Mr Clarke said decisions were taken by senior managers about how to reduce the overcrowding, but that “managers on the ground were not always as clear as to precisely what had been decided”.
The retired judge also highlighted capacity problems at the hospital and the impact the growing population and demand will have on services.
It makes 17 recommendations to the Health Service Executive, which HSE chief executive Bernard Gloster said would all be accepted.
Among the recommendations was that the hospital site should be assessed for further expansion and if it cannot be expanded to a “sufficient extent”, then another plan must be formulated.
Furthermore, communication systems at the hospital should be reviewed, and a review should take place of the co-ordination of the roles of doctors in the ED, in particular when the ED is busy and all doctors have many patients to attend to, he added.

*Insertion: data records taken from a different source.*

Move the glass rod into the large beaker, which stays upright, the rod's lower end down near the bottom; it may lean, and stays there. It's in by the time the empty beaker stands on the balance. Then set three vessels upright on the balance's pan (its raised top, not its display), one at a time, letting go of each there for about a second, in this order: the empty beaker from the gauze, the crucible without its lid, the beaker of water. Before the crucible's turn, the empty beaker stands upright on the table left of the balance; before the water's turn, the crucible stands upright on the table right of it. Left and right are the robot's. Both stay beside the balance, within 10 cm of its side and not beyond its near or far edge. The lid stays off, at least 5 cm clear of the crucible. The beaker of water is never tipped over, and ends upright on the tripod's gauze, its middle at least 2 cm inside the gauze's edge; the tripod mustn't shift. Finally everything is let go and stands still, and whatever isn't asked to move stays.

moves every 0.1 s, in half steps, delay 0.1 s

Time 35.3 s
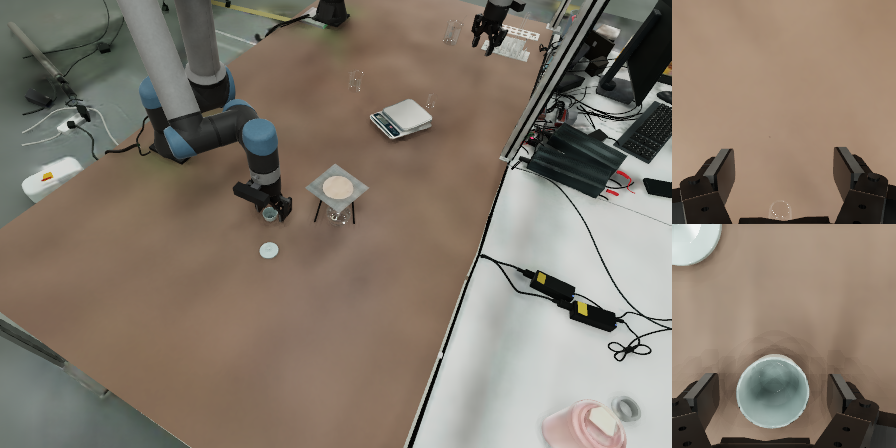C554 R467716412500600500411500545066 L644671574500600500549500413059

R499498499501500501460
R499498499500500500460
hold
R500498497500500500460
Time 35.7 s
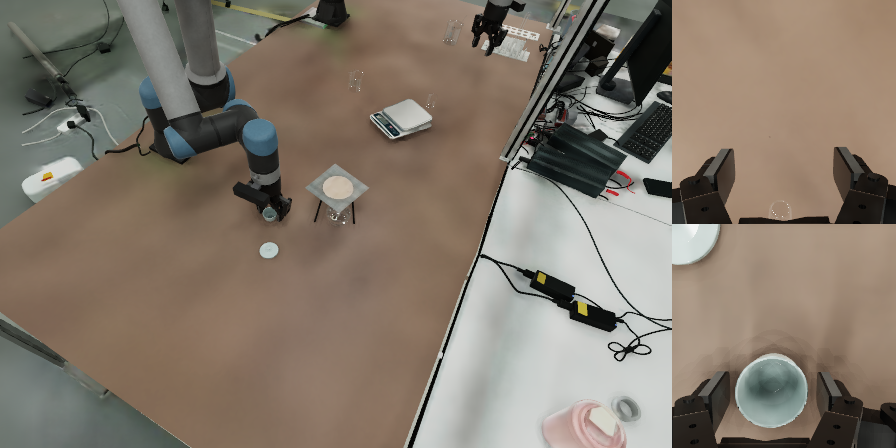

The report does not make any adverse findings about any individuals, nor does it solve several conflicts of evidence, a situation the Johnston family have described as “disappointing”.
Last week, they called for the report to be published in full without redactions to “highlight its shortcomings”, according to the family’s solicitor, Damian Tansey. The published report has redacted the names of the clinicians involved.
However, Mr Gloster said there was still accountability arising from the report, and the “accountability has commenced” but it is “private to those individuals”.
“The question of accountability has to be addressed by me, it can’t be addressed by Mr Justice Clarke. If Mr Justice Clarke was capable of making adverse findings against individuals, number one his report would be outside his contractual process of rights and would likely stand struck down by the courts,” he said
“If his investigation was to find an adverse finding against an individual, that individual would have no chance of a fair disciplinary proceeding.”